Rana shook her head. Carrie decided to try a little more truth.

“Is al-Douni a double agent? The only way I can help you is if you’ll let me. All you have to do is nod.”

Almost unwillingly, Rana nodded.

Carrie’s mind raced. If al-Douni was a double, who was he doubling for? Who was running him? Dima’s boyfriend, Mohammed Siddiqi? The Iraqi pretending to be a Qatari, according to Marielle. Or was Rana just telling her what she thought Carrie wanted to hear?

“Who’s he really working for?”

“I’m not sure. But he was the one who introduced Dima to her boyfriend, the Qatari,” Rana said.

“Mohammed Siddiqi? I heard he wasn’t a real Qatari,” Carrie said.
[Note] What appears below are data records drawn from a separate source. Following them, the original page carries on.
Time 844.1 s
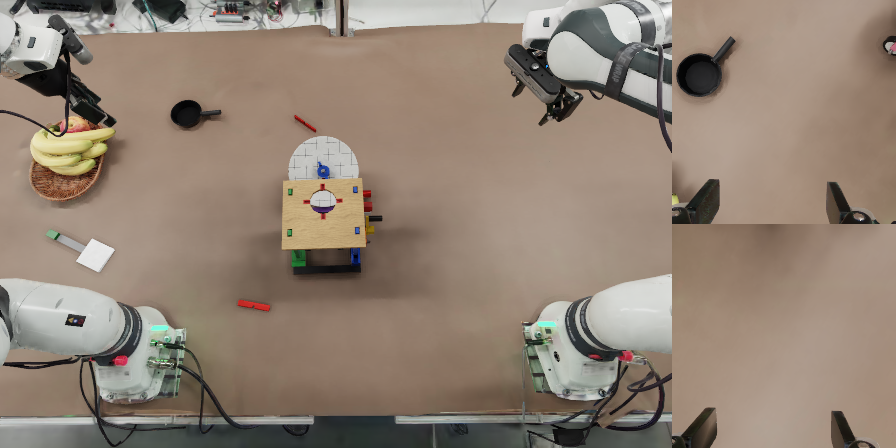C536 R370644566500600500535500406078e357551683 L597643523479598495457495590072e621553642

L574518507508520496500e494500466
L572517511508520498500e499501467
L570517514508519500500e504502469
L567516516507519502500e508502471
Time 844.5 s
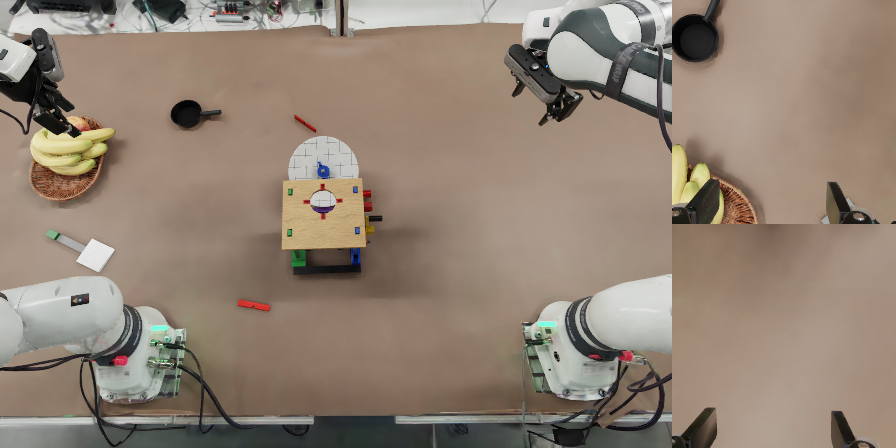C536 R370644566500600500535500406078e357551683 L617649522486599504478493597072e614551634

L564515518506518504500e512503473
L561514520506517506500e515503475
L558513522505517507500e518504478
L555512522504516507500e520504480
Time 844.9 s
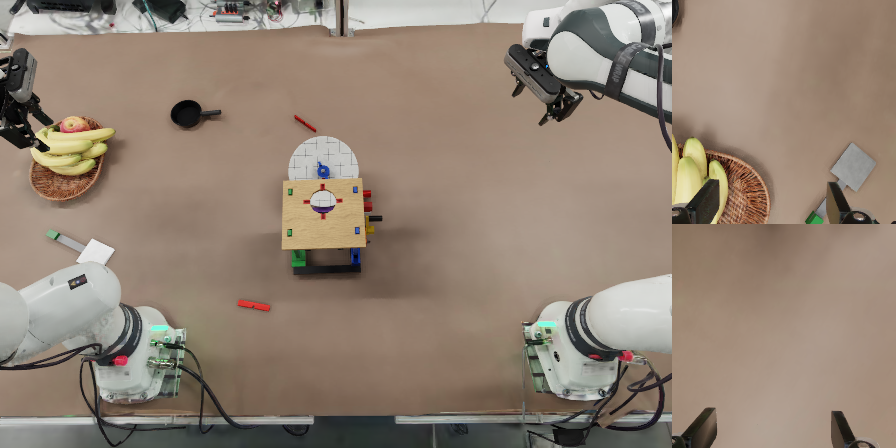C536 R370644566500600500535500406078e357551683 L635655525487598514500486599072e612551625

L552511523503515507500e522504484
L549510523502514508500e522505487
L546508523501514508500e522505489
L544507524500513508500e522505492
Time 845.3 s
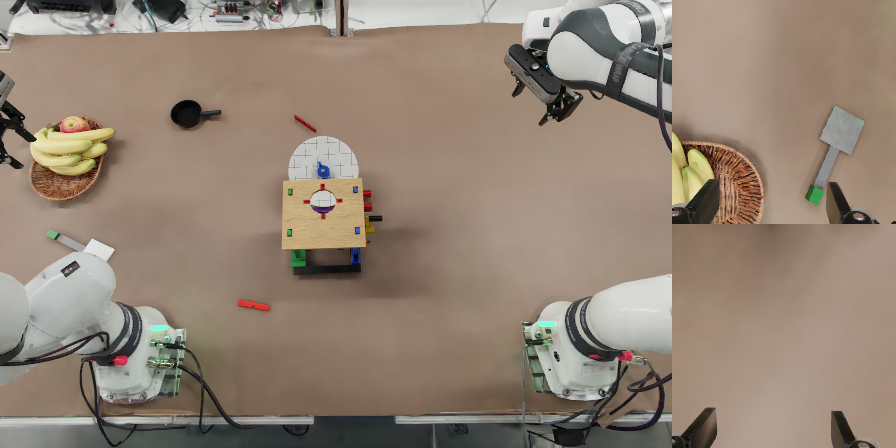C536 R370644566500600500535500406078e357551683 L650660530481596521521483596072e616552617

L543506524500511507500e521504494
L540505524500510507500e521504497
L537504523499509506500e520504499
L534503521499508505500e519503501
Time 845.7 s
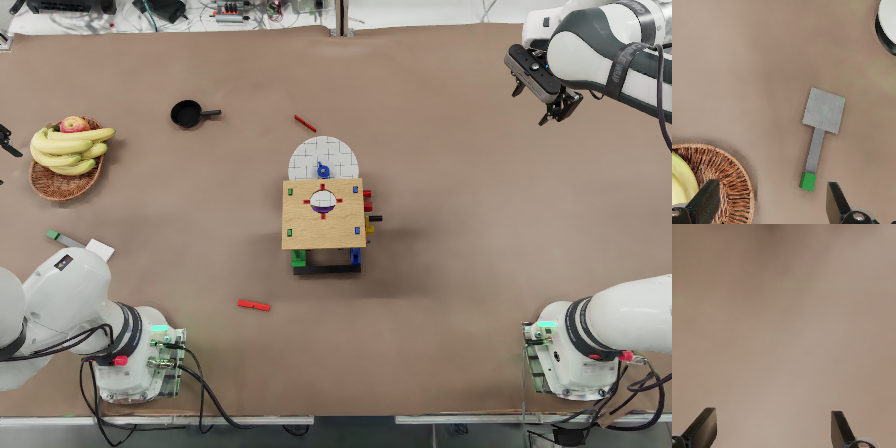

“You’ve been talking to Marielle.” Rana frowned. “Inshallah, give me a cigarette and I’ll tell you anything you want to know.”

Carrie went to the door, went out and came back with a lit Marlboro cigarette. She put it between Rana’s lips. She’d find out now if Rana had really decided to cooperate.

“Okay,” Rana said, taking a drag and exhaling a stream of smoke. “You’re right. I work for Taha. I mean al-Douni. I recruited Dima too, though she pretended to be a Maronite for March 14. As you obviously know, we’re both from the north, both Sunni, both daughters of fathers in the Murabitun.”

“Taha al-Douni recruited you to become Davis Fielding’s mistress?”

“I’m not his mistress,” she said, taking a deep drag and letting Carrie take the cigarette from between her lips so she could exhale.

“What do you mean? You’re not saying you don’t have sex? You’re a beautiful woman. Famous even.”

“It’s not that simple. At first we did, but now I’m mostly just for show. We meet at parties, diplomatic receptions, things like that.” She shrugged.

“But you spy on him?”

Rana nodded.

“Does he know?”

“I don’t know what he knows.” She shrugged. “Lately, with the arrival of Dima’s Mohammed, the emphasis shifted.”

“From what to what?”

“From anything we could get on CIA activities in Lebanon and Syria to Iraq. They want to know about what the Americans know and don’t know and what their plans in Iraq are.”

“Is Mohammed, Dima’s boyfriend, running al-Douni?”

She snorted with derision. “That ibn el himar?” Son of a donkey. “He’s a courier, a delivery boy. A nobody.”

“Dima was afraid of him?”

She nodded. “The bastard abused her, the pig. She was terrified of him. All he had to do was look at her.”

That’s what Marielle said, Carrie thought. So that’s how they got Dima, the Sunni party girl, to become a terrorist. If Nightingale wasn’t running the show and Mohammed was just a messenger boy, whose op was it? And what was their interest in American intel about Iraq? The answer was obvious.

“Does Mohammed work for al-Qaeda? Is he in contact with Abu Nazir?”

“I don’t know. No one talks to Abu Nazir. No one knows who his contacts are. Taha once spoke about Abu Nazir’s deputy, Abu Ubaida.”

“What did he say?”

“He said he was Abu Nazir’s executioner.”